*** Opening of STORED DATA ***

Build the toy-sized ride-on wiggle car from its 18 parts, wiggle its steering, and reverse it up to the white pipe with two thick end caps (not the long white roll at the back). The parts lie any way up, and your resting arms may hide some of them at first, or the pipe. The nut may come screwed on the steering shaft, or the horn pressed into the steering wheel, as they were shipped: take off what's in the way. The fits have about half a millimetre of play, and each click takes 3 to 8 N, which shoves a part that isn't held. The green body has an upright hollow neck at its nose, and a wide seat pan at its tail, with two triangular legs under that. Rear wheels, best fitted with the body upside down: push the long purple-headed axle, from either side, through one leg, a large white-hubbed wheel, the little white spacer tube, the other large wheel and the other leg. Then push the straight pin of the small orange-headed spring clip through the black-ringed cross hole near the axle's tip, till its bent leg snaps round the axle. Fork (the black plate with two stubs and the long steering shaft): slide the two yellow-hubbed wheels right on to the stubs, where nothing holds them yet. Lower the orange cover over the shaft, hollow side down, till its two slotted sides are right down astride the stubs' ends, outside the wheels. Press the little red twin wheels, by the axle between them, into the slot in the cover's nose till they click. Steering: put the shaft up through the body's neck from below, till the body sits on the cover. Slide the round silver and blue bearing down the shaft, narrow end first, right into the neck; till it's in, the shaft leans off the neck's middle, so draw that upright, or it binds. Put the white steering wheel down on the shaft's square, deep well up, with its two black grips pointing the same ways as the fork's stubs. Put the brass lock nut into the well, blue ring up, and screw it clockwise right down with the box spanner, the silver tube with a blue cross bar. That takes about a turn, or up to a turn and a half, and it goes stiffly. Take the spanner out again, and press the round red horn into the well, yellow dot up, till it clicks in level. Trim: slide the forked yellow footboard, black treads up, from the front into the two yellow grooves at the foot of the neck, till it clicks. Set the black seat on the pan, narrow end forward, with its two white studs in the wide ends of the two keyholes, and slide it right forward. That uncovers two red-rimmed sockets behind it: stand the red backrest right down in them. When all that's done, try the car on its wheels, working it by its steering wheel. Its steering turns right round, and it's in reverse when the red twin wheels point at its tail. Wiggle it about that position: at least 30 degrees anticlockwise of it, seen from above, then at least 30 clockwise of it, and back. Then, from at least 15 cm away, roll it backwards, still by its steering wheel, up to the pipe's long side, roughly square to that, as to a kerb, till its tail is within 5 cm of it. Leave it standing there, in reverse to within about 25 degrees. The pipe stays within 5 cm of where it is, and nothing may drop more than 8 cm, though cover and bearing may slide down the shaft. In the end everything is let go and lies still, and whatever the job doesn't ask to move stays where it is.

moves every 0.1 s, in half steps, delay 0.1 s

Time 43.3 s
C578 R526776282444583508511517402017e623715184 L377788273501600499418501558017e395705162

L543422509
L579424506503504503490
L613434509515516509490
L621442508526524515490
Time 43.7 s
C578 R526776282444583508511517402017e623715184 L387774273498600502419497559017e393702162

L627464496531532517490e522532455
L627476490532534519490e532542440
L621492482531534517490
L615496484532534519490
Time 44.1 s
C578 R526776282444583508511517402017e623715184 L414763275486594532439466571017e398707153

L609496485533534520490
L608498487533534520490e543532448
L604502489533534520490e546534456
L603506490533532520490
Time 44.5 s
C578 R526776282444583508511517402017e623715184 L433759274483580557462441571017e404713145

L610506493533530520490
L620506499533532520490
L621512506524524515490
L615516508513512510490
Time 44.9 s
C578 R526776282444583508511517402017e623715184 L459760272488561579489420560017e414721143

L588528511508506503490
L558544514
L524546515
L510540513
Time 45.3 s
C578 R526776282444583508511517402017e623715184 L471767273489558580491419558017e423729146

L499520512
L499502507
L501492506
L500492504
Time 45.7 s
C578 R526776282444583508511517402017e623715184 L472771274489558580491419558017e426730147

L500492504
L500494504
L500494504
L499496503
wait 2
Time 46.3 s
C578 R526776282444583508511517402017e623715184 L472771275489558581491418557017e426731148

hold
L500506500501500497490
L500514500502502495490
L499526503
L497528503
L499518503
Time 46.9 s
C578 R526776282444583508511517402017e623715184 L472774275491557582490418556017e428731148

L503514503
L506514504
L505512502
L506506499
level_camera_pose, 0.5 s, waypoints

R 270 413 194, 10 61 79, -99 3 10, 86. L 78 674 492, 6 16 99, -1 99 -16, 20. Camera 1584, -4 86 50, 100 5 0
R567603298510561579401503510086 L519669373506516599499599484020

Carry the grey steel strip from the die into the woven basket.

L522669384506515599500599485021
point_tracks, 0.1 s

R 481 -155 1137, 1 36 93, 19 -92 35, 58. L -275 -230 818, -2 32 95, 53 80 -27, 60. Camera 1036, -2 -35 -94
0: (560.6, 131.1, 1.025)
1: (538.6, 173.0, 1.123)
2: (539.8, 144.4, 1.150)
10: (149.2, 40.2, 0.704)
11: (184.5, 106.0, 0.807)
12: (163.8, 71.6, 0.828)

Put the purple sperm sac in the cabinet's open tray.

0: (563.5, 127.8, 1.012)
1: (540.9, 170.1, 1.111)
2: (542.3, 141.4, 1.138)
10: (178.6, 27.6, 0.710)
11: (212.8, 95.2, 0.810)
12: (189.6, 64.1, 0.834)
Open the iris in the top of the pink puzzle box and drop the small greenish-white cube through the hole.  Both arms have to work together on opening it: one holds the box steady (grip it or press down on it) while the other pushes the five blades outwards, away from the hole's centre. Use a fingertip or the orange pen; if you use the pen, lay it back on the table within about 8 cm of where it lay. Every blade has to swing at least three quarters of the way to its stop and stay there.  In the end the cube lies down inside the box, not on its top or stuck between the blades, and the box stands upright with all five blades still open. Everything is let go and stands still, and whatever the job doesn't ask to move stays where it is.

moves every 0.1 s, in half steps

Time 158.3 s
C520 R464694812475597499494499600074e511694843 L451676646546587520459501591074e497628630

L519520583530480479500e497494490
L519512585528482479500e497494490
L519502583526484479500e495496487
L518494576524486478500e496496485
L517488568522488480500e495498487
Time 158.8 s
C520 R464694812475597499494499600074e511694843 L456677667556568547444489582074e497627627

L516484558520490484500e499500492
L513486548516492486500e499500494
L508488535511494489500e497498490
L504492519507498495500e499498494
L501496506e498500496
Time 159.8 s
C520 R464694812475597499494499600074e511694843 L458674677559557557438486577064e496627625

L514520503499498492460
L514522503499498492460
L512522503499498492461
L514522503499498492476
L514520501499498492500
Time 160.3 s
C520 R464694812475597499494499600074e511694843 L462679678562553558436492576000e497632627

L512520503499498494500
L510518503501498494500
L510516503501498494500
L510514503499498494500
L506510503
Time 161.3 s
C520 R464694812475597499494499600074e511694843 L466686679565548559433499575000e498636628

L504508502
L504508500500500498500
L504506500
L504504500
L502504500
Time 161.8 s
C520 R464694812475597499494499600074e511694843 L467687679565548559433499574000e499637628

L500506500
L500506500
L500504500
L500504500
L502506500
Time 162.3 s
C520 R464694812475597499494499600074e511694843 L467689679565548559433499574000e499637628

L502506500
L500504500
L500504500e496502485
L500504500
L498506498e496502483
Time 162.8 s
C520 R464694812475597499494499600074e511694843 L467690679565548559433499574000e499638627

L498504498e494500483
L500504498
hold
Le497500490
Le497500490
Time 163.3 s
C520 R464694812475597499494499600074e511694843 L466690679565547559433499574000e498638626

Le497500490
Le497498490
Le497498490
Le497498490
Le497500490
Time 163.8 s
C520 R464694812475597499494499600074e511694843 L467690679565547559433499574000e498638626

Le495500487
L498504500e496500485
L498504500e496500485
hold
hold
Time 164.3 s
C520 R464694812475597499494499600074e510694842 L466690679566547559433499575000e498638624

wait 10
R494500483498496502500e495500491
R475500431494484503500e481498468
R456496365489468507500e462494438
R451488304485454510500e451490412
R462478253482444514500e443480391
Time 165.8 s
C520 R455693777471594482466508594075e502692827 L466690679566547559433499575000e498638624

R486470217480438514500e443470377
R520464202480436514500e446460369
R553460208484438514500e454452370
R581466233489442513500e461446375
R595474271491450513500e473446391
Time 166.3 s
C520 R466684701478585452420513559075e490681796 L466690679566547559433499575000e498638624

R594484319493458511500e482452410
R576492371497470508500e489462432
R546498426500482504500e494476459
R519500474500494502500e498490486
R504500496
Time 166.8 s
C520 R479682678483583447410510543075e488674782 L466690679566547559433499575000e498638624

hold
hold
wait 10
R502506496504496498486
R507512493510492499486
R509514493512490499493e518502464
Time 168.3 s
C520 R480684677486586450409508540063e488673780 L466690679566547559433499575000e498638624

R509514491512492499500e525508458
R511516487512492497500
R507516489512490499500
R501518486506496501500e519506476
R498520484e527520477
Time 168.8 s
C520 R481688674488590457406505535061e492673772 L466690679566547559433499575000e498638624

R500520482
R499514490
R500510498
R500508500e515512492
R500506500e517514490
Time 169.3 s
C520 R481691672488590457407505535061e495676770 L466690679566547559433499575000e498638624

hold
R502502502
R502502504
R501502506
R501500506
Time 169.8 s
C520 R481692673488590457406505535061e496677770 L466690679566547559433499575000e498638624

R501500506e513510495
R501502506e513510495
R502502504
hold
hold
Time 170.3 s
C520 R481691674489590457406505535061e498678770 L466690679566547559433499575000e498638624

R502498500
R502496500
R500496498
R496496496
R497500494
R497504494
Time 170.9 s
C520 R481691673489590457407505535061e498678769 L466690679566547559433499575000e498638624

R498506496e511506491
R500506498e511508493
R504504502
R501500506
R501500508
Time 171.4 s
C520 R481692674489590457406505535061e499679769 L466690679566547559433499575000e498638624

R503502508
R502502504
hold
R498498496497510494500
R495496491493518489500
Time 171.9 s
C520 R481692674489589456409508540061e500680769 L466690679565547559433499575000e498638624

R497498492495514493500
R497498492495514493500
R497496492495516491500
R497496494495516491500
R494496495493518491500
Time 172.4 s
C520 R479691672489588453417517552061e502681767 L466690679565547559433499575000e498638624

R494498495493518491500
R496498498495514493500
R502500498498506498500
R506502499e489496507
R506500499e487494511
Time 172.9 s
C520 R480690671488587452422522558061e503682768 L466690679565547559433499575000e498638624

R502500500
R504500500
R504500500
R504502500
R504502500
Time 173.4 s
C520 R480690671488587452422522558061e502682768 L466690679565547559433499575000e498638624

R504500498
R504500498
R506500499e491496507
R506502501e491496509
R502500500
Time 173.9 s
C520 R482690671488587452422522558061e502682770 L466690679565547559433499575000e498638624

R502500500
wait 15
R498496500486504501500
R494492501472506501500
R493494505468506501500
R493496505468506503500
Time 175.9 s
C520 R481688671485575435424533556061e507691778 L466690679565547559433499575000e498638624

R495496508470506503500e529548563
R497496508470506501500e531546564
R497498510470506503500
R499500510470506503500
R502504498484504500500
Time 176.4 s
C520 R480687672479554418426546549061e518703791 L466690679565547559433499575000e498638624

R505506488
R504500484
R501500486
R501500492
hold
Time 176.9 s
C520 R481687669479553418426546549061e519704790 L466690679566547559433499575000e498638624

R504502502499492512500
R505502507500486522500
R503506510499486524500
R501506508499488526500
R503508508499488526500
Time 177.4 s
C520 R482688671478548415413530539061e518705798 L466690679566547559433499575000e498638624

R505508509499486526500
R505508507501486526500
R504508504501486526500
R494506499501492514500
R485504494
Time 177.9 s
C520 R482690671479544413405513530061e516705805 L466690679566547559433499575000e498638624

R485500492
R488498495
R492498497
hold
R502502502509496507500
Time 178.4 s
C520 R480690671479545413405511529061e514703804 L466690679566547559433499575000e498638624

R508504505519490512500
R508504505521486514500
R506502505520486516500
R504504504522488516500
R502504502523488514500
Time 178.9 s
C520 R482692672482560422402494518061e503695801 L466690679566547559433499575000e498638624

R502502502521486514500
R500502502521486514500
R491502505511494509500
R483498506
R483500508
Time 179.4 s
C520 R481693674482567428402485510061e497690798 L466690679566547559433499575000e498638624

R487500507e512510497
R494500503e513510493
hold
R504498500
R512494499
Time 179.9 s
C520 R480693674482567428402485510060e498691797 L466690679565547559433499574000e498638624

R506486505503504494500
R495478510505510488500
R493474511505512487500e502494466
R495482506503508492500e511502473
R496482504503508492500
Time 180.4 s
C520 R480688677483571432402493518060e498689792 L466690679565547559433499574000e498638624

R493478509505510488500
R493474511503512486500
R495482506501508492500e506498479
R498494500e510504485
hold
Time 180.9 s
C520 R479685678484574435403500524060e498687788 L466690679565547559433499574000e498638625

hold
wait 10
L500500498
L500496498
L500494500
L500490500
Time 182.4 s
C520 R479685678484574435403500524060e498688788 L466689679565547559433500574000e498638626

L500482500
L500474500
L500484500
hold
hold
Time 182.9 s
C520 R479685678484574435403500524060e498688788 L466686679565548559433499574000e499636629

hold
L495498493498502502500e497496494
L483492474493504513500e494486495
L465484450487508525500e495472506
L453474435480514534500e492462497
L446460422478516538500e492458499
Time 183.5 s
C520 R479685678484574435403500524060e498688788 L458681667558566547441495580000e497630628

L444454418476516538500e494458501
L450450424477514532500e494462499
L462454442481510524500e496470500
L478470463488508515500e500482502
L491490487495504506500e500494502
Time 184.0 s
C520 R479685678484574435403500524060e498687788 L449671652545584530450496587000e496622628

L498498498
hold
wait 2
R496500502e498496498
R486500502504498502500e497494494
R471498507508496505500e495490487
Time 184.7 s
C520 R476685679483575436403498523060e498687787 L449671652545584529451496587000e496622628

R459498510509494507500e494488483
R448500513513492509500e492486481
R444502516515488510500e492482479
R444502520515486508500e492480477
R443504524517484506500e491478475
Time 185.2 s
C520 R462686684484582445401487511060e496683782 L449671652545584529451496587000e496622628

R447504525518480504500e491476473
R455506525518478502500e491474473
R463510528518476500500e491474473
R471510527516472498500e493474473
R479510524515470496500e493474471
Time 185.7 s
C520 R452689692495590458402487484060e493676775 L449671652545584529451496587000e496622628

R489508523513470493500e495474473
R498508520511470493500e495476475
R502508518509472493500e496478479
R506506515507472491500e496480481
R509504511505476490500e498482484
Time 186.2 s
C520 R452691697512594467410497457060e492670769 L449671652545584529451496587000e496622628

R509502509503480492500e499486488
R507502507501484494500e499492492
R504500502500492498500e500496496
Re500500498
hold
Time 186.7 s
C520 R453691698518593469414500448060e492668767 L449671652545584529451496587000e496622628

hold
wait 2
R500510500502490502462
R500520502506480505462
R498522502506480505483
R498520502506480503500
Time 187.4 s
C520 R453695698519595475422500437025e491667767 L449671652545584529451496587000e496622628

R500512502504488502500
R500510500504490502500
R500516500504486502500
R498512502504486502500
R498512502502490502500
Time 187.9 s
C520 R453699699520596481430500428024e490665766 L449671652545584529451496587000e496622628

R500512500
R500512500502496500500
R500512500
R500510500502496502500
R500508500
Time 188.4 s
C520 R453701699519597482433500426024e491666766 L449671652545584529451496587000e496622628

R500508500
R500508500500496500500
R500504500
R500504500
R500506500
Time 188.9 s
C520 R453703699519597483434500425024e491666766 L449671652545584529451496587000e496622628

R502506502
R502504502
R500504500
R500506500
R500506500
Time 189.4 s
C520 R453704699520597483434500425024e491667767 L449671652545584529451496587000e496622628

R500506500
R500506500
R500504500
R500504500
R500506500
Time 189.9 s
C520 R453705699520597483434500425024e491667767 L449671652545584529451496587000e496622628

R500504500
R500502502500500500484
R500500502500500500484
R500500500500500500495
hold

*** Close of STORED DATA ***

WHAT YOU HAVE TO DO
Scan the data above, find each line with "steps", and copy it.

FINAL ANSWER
moves every 0.1 s, in half steps, delay 0.1 s
moves every 0.1 s, in half steps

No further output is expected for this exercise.